2. a kind of urban electric power cable Two-terminal Fault Location side based on VMD-Hilbert transformation according to claim 1
Method, it is characterised in that: cable head and end measurement point is respectively indicated with head end M point and end N point, F point indicates fault point;Electric power
After cable run breaks down, head end M point and end N point primary current travelling wave signal are extracted respectively, phase mould then is carried out to it
Transformation obtains original line mould current failure travelling wave signal, is denoted as respectivelyWherein subscript M indicates head end M point, subscript N
Indicate that end N point, subscript (1) indicate line mould.
3. a kind of urban electric power cable Two-terminal Fault Location side based on VMD-Hilbert transformation according to claim 2
Method, it is characterised in that:
Obtain the original line mould current traveling wave signal that head end M point and end N point measureIt will using variation mode decomposition
Signal decomposition is series of discrete modal components;
Contain a large amount of high-frequency signals in first modal components, first modal components obtained after the signal decomposition of both ends are distinguished
Hilbert transformation is carried out, corresponding T/F relational graph is obtained, the high frequency demarcated in time-frequency figure sports failure primary wave
The time that head reaches the both ends M, N is denoted as respectively
4. a kind of urban electric power cable Two-terminal Fault Location side based on VMD-Hilbert transformation according to claim 3
Method, it is characterised in that: by after variation mode decomposition in first modal components each modulus maximum polarity examination judge through
Fault point reflection reaches the wavefront at the both ends M, N, finds out the wave head corresponding high frequency mutation and occurs the moment and is denoted as respectively
5. a kind of urban electric power cable Two-terminal Fault Location side based on VMD-Hilbert transformation according to claim 4
Method, it is characterised in that:
Obtained wave head arrival time is substituted into following equation (1), (2)
Wherein, L indicates half wavelength line overall length.

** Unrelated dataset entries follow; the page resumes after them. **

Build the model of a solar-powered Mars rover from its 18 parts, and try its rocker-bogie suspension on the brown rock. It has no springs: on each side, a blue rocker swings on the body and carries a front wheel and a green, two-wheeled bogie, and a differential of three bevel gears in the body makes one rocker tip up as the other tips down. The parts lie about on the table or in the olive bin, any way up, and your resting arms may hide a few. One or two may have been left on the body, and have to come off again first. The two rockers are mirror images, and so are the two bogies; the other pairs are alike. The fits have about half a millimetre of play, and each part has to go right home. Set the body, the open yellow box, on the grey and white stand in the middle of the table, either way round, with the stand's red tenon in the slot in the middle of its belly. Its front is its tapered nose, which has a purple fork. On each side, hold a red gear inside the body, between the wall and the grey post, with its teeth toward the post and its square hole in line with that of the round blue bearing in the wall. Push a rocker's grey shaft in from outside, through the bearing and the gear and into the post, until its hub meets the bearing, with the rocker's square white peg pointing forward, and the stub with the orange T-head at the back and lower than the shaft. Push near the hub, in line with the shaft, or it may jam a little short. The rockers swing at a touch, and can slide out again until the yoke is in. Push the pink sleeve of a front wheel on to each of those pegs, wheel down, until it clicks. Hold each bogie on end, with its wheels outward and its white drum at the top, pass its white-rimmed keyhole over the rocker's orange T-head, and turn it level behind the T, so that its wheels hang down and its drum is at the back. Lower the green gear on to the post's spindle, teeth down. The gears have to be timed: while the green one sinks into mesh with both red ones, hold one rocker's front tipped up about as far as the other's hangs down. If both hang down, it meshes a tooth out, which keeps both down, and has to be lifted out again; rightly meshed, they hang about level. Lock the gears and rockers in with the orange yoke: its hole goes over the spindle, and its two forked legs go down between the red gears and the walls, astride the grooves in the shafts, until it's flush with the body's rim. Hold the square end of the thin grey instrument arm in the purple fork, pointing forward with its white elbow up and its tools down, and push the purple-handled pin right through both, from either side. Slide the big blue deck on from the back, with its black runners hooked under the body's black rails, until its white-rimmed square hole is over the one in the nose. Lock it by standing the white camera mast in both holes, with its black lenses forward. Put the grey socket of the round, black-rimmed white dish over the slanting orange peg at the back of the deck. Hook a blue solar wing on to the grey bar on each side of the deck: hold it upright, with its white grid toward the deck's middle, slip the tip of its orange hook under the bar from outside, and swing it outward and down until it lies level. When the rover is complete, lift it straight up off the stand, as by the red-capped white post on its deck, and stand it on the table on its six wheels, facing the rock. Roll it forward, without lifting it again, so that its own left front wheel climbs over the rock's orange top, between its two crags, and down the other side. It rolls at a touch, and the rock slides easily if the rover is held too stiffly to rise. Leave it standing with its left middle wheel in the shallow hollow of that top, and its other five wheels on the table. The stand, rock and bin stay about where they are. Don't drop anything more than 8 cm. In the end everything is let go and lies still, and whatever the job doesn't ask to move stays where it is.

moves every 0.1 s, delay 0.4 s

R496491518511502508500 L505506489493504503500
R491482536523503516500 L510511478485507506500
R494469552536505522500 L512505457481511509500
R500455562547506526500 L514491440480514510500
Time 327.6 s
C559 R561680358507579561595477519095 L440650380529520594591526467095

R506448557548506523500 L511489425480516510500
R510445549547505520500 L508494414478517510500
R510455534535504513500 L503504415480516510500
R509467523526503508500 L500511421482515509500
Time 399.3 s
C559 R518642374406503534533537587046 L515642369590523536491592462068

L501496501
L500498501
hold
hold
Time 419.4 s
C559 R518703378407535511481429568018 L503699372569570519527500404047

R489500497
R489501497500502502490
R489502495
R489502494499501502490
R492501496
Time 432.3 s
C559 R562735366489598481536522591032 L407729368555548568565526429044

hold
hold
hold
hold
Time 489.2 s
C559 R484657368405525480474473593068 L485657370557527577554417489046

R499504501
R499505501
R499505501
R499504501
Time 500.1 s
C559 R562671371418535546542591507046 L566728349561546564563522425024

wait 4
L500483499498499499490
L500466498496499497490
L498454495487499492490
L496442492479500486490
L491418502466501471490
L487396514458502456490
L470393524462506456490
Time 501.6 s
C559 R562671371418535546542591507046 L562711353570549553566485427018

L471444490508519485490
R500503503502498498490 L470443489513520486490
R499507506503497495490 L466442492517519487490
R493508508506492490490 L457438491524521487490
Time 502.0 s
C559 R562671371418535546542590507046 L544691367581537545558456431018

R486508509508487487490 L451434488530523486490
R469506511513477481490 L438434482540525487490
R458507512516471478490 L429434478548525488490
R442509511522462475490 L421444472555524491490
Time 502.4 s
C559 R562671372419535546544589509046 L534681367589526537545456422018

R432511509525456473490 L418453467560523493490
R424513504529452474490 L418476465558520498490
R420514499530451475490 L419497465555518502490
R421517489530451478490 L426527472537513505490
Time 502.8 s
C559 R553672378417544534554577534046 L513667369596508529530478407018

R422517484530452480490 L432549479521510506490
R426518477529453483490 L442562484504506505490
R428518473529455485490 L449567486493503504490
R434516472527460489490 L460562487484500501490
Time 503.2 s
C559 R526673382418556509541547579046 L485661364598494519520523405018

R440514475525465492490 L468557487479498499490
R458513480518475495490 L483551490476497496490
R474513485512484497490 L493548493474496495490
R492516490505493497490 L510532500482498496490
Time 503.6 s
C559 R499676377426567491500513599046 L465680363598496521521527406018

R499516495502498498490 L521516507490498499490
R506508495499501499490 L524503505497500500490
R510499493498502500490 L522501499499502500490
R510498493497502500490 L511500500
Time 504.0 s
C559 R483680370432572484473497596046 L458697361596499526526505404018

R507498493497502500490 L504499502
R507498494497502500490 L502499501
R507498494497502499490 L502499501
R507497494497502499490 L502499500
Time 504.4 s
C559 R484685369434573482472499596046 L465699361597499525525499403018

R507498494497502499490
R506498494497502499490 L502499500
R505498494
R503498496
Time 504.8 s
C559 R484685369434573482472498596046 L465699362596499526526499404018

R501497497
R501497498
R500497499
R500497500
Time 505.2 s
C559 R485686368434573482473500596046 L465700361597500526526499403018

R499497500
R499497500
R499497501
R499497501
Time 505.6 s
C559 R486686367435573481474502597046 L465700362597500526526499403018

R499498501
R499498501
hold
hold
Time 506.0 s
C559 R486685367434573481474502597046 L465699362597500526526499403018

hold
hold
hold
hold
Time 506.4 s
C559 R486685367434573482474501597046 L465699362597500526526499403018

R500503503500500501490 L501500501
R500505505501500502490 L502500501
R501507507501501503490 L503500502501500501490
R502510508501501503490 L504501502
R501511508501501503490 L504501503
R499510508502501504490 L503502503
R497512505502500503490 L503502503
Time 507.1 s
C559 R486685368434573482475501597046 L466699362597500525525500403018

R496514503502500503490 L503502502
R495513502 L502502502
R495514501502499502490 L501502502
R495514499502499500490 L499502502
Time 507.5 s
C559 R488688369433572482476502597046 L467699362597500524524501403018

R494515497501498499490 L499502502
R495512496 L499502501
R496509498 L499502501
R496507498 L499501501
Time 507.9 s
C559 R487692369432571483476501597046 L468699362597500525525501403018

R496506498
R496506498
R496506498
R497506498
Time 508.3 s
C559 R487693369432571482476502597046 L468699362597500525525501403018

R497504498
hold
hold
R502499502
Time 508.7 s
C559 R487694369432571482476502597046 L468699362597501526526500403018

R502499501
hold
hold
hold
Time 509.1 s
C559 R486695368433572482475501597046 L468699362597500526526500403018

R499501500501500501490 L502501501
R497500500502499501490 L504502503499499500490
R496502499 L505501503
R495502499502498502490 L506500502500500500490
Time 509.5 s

6. a kind of urban electric power cable Two-terminal Fault Location side based on VMD-Hilbert transformation according to claim 5
Method, it is characterised in that:
The D that will be obtainedMF1、DMF2Substitute into the distance D that following equation (3) calculate accurate fault distance endpoint MMF;
7. a kind of urban electric power cable Two-terminal Fault Location side based on VMD-Hilbert transformation according to claim 3
Method, it is characterised in that: cable fault dotted line mould initial wave head arrival time obtains by the following method: to original line mould signal into
After row variation mode decomposition, Hilbert transformation is carried out to first modal components and demarcates first height in obtained time-frequency figure
The frequency mutation moment is initial wave head arrival time.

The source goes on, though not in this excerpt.